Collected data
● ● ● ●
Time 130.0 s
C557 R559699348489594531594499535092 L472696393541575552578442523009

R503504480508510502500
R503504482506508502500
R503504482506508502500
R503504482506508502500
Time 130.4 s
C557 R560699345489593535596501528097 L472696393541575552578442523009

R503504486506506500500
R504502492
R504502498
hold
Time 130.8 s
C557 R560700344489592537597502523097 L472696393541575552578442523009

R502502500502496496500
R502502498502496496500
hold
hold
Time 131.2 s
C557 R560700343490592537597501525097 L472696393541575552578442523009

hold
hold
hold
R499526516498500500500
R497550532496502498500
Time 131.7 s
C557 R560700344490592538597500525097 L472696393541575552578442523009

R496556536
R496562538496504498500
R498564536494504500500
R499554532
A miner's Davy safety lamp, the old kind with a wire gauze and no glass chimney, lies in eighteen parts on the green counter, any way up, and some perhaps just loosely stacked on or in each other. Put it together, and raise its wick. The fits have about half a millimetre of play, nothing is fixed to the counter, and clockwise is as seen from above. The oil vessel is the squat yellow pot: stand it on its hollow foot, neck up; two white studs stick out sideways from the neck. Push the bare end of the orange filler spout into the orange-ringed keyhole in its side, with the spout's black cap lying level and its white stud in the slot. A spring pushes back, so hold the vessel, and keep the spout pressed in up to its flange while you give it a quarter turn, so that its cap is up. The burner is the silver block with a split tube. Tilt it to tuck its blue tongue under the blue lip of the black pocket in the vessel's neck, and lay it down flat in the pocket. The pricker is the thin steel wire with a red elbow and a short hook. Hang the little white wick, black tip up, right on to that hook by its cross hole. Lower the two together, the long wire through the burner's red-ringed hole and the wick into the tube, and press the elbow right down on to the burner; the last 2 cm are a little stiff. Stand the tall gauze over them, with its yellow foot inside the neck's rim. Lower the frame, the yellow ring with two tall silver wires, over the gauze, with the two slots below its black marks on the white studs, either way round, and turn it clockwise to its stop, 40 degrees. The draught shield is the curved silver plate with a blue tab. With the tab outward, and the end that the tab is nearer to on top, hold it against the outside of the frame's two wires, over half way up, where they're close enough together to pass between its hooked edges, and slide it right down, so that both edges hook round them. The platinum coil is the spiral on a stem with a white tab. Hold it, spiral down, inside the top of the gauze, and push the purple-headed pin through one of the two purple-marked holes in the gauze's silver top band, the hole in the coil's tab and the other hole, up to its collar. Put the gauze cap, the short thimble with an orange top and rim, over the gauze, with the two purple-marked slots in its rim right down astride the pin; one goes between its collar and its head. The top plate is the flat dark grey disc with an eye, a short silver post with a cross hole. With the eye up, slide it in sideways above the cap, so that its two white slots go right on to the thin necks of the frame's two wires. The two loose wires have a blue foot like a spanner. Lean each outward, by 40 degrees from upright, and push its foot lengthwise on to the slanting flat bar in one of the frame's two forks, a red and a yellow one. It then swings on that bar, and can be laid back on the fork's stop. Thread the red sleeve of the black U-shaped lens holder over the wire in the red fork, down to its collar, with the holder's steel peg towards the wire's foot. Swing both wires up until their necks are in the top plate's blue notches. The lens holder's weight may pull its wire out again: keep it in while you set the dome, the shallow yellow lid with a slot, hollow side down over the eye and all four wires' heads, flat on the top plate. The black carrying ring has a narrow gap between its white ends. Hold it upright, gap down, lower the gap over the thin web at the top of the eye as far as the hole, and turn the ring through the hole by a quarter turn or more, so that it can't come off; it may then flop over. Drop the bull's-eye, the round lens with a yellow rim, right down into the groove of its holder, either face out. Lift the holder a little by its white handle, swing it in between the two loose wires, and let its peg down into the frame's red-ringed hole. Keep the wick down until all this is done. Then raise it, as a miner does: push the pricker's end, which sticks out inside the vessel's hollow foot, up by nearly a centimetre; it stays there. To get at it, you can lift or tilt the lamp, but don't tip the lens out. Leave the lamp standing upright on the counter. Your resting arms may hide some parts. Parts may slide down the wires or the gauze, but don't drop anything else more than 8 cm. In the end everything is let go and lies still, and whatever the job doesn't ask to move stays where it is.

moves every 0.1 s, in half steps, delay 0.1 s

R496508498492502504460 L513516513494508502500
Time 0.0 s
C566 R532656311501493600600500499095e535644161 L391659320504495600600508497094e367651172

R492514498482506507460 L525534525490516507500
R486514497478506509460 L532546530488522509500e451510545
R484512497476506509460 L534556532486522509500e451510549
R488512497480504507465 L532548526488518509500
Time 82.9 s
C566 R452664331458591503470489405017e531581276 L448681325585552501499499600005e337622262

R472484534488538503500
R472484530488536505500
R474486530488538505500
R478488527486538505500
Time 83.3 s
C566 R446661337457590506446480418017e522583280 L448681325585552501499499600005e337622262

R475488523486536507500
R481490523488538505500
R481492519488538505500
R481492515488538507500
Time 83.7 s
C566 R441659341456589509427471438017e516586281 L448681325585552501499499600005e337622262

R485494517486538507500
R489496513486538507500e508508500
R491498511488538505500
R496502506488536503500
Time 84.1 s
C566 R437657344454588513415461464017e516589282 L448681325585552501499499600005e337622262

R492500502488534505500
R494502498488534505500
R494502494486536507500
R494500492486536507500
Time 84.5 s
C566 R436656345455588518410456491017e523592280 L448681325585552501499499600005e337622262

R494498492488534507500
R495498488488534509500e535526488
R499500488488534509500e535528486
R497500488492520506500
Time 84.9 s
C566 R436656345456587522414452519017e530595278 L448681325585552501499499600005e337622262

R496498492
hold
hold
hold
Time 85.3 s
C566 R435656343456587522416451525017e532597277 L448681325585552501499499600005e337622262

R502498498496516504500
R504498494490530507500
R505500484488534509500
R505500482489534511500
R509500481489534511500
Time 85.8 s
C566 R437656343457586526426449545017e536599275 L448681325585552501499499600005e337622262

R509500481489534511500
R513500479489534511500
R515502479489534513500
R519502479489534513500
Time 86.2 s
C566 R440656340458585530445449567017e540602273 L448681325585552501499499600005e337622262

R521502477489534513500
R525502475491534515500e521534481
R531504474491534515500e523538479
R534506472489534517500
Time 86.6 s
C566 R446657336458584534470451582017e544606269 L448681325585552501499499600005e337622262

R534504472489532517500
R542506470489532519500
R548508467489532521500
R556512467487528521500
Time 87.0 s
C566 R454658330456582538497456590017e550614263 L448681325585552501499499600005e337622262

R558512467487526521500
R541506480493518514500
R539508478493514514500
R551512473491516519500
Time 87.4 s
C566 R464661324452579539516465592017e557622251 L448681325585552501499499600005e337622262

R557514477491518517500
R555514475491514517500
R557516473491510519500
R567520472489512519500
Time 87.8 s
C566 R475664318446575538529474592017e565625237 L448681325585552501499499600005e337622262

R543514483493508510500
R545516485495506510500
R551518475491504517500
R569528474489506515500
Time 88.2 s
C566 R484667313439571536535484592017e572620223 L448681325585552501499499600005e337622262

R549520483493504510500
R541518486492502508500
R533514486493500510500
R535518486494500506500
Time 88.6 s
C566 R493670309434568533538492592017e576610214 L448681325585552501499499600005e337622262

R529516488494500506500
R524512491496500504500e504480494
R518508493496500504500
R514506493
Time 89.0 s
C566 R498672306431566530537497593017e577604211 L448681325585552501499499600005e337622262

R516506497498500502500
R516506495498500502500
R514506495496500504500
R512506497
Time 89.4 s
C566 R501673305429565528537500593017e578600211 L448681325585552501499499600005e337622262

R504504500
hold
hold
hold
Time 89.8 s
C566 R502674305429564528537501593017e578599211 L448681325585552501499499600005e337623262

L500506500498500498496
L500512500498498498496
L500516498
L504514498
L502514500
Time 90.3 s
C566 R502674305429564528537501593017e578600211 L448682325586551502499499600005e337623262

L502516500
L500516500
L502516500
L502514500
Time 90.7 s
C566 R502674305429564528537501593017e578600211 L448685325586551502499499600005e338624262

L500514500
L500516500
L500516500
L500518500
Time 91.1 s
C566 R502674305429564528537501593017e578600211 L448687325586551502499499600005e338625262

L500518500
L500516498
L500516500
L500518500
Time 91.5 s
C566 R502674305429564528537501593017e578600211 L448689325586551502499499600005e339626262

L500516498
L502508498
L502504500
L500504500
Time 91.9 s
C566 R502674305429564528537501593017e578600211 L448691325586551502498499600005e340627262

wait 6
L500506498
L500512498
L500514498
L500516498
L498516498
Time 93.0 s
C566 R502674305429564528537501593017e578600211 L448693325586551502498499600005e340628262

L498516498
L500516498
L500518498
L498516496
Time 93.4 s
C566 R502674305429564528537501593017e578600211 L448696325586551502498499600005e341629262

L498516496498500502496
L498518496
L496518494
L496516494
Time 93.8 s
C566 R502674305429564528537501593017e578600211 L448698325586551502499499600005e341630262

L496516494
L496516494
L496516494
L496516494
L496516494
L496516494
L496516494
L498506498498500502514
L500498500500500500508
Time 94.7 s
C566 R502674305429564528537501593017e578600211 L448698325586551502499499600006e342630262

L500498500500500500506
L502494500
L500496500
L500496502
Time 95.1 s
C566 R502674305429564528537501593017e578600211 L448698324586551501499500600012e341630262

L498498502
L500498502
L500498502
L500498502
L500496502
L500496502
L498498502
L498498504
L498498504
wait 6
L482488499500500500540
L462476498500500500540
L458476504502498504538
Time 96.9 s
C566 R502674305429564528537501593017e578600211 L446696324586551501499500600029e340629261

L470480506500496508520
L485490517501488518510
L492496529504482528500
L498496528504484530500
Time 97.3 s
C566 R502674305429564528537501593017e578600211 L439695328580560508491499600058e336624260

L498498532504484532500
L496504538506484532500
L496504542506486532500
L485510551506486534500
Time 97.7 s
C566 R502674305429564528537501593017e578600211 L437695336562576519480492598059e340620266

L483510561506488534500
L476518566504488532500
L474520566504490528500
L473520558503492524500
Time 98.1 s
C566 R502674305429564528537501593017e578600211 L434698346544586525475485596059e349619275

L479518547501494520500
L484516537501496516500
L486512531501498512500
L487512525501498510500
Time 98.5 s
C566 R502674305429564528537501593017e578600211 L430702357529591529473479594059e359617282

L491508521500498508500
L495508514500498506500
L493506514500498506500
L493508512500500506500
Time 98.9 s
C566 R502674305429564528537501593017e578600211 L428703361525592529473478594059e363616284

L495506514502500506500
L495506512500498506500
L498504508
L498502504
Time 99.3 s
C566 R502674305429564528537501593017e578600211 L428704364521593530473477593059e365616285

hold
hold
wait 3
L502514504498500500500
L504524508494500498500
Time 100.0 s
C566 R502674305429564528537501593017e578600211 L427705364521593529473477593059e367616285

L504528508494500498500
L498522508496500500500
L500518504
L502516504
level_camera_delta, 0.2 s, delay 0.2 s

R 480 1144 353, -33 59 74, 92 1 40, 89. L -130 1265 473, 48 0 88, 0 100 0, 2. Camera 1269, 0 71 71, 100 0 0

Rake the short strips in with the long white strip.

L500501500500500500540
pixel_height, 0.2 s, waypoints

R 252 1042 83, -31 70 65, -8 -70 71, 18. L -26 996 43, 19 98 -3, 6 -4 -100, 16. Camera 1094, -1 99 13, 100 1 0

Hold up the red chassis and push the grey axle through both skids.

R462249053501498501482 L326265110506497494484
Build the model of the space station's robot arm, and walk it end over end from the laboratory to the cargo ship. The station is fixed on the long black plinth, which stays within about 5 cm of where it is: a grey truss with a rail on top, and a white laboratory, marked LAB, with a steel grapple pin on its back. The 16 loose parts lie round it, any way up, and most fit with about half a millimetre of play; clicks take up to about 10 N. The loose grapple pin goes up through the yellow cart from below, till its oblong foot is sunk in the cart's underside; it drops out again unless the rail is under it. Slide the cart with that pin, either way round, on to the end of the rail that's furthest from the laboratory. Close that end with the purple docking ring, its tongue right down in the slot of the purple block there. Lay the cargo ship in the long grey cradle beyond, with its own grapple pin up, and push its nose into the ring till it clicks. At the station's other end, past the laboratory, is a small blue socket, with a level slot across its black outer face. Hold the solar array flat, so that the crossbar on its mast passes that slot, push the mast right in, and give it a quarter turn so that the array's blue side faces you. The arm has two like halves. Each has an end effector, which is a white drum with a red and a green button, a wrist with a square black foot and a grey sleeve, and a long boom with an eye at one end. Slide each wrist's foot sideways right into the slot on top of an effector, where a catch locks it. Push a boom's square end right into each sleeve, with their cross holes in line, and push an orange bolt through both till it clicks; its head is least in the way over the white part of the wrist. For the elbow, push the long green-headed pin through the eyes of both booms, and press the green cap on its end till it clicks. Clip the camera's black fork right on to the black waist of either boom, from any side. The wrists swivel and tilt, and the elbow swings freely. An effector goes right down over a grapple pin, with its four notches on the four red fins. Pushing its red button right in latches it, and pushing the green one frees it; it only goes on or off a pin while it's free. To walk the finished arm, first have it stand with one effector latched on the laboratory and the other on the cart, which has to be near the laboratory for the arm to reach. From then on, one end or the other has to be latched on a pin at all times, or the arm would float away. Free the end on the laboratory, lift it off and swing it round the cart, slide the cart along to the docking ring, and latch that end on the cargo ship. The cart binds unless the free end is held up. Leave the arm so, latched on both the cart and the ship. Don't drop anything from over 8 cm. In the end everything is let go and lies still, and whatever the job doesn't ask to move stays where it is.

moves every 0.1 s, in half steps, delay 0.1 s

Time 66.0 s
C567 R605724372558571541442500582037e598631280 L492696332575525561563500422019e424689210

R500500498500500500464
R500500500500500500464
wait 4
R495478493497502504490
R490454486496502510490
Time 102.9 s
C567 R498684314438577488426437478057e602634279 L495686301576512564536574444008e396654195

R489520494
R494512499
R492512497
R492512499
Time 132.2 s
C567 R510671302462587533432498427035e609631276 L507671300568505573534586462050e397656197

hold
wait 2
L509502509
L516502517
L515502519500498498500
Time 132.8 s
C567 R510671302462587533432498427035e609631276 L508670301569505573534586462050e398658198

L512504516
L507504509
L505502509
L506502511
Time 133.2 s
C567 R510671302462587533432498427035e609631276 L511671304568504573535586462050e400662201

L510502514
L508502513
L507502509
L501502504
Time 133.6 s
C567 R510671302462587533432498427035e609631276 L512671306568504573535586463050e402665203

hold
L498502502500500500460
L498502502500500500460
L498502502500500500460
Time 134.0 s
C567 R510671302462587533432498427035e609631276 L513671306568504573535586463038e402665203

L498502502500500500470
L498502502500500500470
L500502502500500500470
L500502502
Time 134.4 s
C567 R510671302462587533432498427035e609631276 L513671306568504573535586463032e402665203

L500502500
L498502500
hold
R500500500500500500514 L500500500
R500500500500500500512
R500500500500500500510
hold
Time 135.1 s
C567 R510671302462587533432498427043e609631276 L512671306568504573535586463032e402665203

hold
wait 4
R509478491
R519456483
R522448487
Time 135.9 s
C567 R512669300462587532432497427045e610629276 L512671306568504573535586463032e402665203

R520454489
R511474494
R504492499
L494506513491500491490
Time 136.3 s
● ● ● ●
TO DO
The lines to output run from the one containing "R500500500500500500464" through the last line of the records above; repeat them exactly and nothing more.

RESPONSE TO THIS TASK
R500500500500500500464
wait 4
R495478493497502504490
R490454486496502510490
Time 102.9 s
C567 R498684314438577488426437478057e602634279 L495686301576512564536574444008e396654195

R489520494
R494512499
R492512497
R492512499
Time 132.2 s
C567 R510671302462587533432498427035e609631276 L507671300568505573534586462050e397656197

hold
wait 2
L509502509
L516502517
L515502519500498498500
Time 132.8 s
C567 R510671302462587533432498427035e609631276 L508670301569505573534586462050e398658198

L512504516
L507504509
L505502509
L506502511
Time 133.2 s
C567 R510671302462587533432498427035e609631276 L511671304568504573535586462050e400662201

L510502514
L508502513
L507502509
L501502504
Time 133.6 s
C567 R510671302462587533432498427035e609631276 L512671306568504573535586463050e402665203

hold
L498502502500500500460
L498502502500500500460
L498502502500500500460
Time 134.0 s
C567 R510671302462587533432498427035e609631276 L513671306568504573535586463038e402665203

L498502502500500500470
L498502502500500500470
L500502502500500500470
L500502502
Time 134.4 s
C567 R510671302462587533432498427035e609631276 L513671306568504573535586463032e402665203

L500502500
L498502500
hold
R500500500500500500514 L500500500
R500500500500500500512
R500500500500500500510
hold
Time 135.1 s
C567 R510671302462587533432498427043e609631276 L512671306568504573535586463032e402665203

hold
wait 4
R509478491
R519456483
R522448487
Time 135.9 s
C567 R512669300462587532432497427045e610629276 L512671306568504573535586463032e402665203

R520454489
R511474494
R504492499
L494506513491500491490
Time 136.3 s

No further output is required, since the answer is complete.